Re: [RFC v4 00/20] Speculative page faults

From: Laurent Dufour
Date: Tue Jun 13 2017 - 06:25:12 EST


On 12/06/2017 12:20, Jan Kara wrote:
> Hello,
>
> On Fri 09-06-17 16:20:49, Laurent Dufour wrote:
>> This is a port on kernel 4.12 of the work done by Peter Zijlstra to
>> handle page fault without holding the mm semaphore.
>>
>> http://linux-kernel.2935.n7.nabble.com/RFC-PATCH-0-6-Another-go-at-speculative-page-faults-tt965642.html#none
>>
>> Compared to the Peter initial work, this series introduce a try spin
>> lock when dealing with speculative page fault. This is required to
>> avoid dead lock when handling a page fault while a TLB invalidate is
>> requested by an other CPU holding the PTE. Another change due to a
>> lock dependency issue with mapping->i_mmap_rwsem.
>>
>> This series also protect changes to VMA's data which are read or
>> change by the page fault handler. The protections is done through the
>> VMA's sequence number.
>>
>> This series is functional on x86 and PowerPC.
>>
>> It's building on top of v4.12-rc4 and relies on the change done by
>> Paul McKenney to the SRCU code allowing better performance by
>> maintaining per-CPU callback lists:
>>
>> https://git.kernel.org/pub/scm/linux/kernel/git/torvalds/linux.git/commit/?id=da915ad5cf25b5f5d358dd3670c3378d8ae8c03e
>>
>> Tests have been made using a large commercial in-memory database on a
>> PowerPC system with 752 CPUs. The results are very encouraging since
>> the loading of the 2TB database was faster by 20% with the speculative
>> page fault.
>>
>> Since tests are encouraging and running test suite didn't raise any
>> issue, I'd like this request for comment series to move to a patch
>> series soon. So please feel free to comment.
>
> I had a look at the series and I have one comment regarding the whole
> structure of the series: Instead of taking original Peter's patches and
> then fixing up various problems with them, either fold the fixes into
> original patches which introduced problems (this would make sense for
> example for the lock inversion issue you fix) or just put these changes
> to a place in the series where they logically belong - e.g. VMA is
> protected by the sequence counter in patch 4 and then you add various
> places that were missed later in the series. Instead of this just handle
> sequence count protection in consecutive logical steps like vma_adjust()
> changes, mremap() changes, munmap() changes, vma->flags protection, ...

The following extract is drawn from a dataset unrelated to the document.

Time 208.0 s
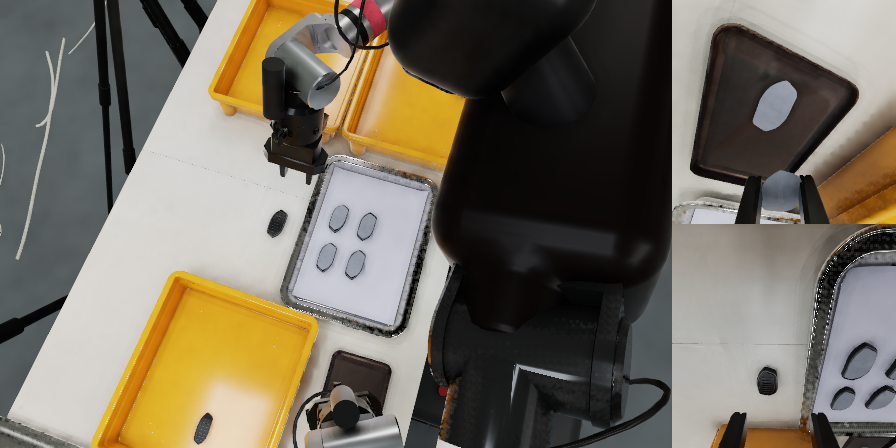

Thanks Jan for the review,

I tried to keep the Peter's patches intact, but I agree, that may not be
a good idea, and I tend to split this series in too much small patches.

I think I'll fold the changes I made into the original patches, this may
also fix some build test issue raised earlier.

> Also amount of 'XXX' comments seems to be a bit to high and these should be
> addressed.

Right, I'll get rid of them !

Thanks,
Laurent.

>
> Honza
>>
>> Changes since V3:
>> - support for the 5-level paging.
>> - abort speculative path before entering userfault code
>> - support for PowerPC architecture
>> - reorder the patch to fix build test errors.
>>
>> Laurent Dufour (14):
>> mm: Introduce pte_spinlock
>> mm/spf: Try spin lock in speculative path
>> mm/spf: Fix fe.sequence init in __handle_mm_fault()
>> mm/spf: don't set fault entry's fields if locking failed
>> mm/spf; fix lock dependency against mapping->i_mmap_rwsem
>> mm/spf: Protect changes to vm_flags
>> mm/spf Protect vm_policy's changes against speculative pf
>> mm/spf: Add check on the VMA's flags
>> mm/spf: protect madvise vs speculative pf
>> mm/spf: protect mremap() against speculative pf
>> mm/spf: Don't call user fault callback in the speculative path
>> x86/mm: Update the handle_speculative_fault's path
>> powerpc/mm: Add speculative page fault
>> mm/spf: Clear FAULT_FLAG_KILLABLE in the speculative path
>>
>> Peter Zijlstra (6):
>> mm: Dont assume page-table invariance during faults
>> mm: Prepare for FAULT_FLAG_SPECULATIVE
>> mm: VMA sequence count
>> mm: RCU free VMAs
>> mm: Provide speculative fault infrastructure
>> x86/mm: Add speculative pagefault handling
>>
>> arch/powerpc/mm/fault.c | 25 +++-
>> arch/x86/mm/fault.c | 14 +++
>> fs/proc/task_mmu.c | 2 +
>> include/linux/mm.h | 4 +
>> include/linux/mm_types.h | 3 +
>> kernel/fork.c | 1 +
>> mm/init-mm.c | 1 +
>> mm/internal.h | 20 ++++
>> mm/madvise.c | 4 +
>> mm/memory.c | 291 +++++++++++++++++++++++++++++++++++++++--------
>> mm/mempolicy.c | 10 +-
>> mm/mlock.c | 9 +-
>> mm/mmap.c | 123 +++++++++++++++-----
>> mm/mprotect.c | 2 +
>> mm/mremap.c | 7 ++
>> 15 files changed, 435 insertions(+), 81 deletions(-)
>>
>> --
>> 2.7.4
>>